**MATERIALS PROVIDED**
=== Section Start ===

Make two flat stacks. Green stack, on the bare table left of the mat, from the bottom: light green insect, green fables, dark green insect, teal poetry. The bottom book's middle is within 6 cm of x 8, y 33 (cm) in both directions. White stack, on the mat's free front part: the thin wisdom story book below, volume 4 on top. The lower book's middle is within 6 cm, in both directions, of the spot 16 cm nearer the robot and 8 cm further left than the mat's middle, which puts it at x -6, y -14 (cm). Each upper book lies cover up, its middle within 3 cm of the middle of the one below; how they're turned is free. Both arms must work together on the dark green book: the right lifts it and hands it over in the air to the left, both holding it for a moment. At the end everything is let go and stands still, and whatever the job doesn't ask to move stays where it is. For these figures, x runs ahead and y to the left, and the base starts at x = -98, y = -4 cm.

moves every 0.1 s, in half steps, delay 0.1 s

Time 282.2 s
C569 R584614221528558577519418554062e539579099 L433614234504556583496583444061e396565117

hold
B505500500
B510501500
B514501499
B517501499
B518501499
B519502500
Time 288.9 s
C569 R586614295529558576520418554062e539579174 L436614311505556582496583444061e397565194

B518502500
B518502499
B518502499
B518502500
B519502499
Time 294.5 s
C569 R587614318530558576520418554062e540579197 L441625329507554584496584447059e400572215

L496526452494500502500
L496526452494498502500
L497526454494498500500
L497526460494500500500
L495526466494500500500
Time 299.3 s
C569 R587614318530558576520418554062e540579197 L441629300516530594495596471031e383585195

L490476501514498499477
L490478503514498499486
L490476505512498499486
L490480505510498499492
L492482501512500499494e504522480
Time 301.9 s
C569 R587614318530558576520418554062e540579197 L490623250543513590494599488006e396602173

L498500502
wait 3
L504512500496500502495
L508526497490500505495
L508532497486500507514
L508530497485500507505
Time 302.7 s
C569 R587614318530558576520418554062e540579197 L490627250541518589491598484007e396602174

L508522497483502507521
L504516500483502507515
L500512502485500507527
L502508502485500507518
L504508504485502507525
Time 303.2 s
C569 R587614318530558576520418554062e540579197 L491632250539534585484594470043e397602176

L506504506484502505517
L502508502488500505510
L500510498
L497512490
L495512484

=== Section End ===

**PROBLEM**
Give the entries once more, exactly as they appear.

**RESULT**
Make two flat stacks. Green stack, on the bare table left of the mat, from the bottom: light green insect, green fables, dark green insect, teal poetry. The bottom book's middle is within 6 cm of x 8, y 33 (cm) in both directions. White stack, on the mat's free front part: the thin wisdom story book below, volume 4 on top. The lower book's middle is within 6 cm, in both directions, of the spot 16 cm nearer the robot and 8 cm further left than the mat's middle, which puts it at x -6, y -14 (cm). Each upper book lies cover up, its middle within 3 cm of the middle of the one below; how they're turned is free. Both arms must work together on the dark green book: the right lifts it and hands it over in the air to the left, both holding it for a moment. At the end everything is let go and stands still, and whatever the job doesn't ask to move stays where it is. For these figures, x runs ahead and y to the left, and the base starts at x = -98, y = -4 cm.

moves every 0.1 s, in half steps, delay 0.1 s

Time 282.2 s
C569 R584614221528558577519418554062e539579099 L433614234504556583496583444061e396565117

hold
B505500500
B510501500
B514501499
B517501499
B518501499
B519502500
Time 288.9 s
C569 R586614295529558576520418554062e539579174 L436614311505556582496583444061e397565194

B518502500
B518502499
B518502499
B518502500
B519502499
Time 294.5 s
C569 R587614318530558576520418554062e540579197 L441625329507554584496584447059e400572215

L496526452494500502500
L496526452494498502500
L497526454494498500500
L497526460494500500500
L495526466494500500500
Time 299.3 s
C569 R587614318530558576520418554062e540579197 L441629300516530594495596471031e383585195

L490476501514498499477
L490478503514498499486
L490476505512498499486
L490480505510498499492
L492482501512500499494e504522480
Time 301.9 s
C569 R587614318530558576520418554062e540579197 L490623250543513590494599488006e396602173

L498500502
wait 3
L504512500496500502495
L508526497490500505495
L508532497486500507514
L508530497485500507505
Time 302.7 s
C569 R587614318530558576520418554062e540579197 L490627250541518589491598484007e396602174

L508522497483502507521
L504516500483502507515
L500512502485500507527
L502508502485500507518
L504508504485502507525
Time 303.2 s
C569 R587614318530558576520418554062e540579197 L491632250539534585484594470043e397602176

L506504506484502505517
L502508502488500505510
L500510498
L497512490
L495512484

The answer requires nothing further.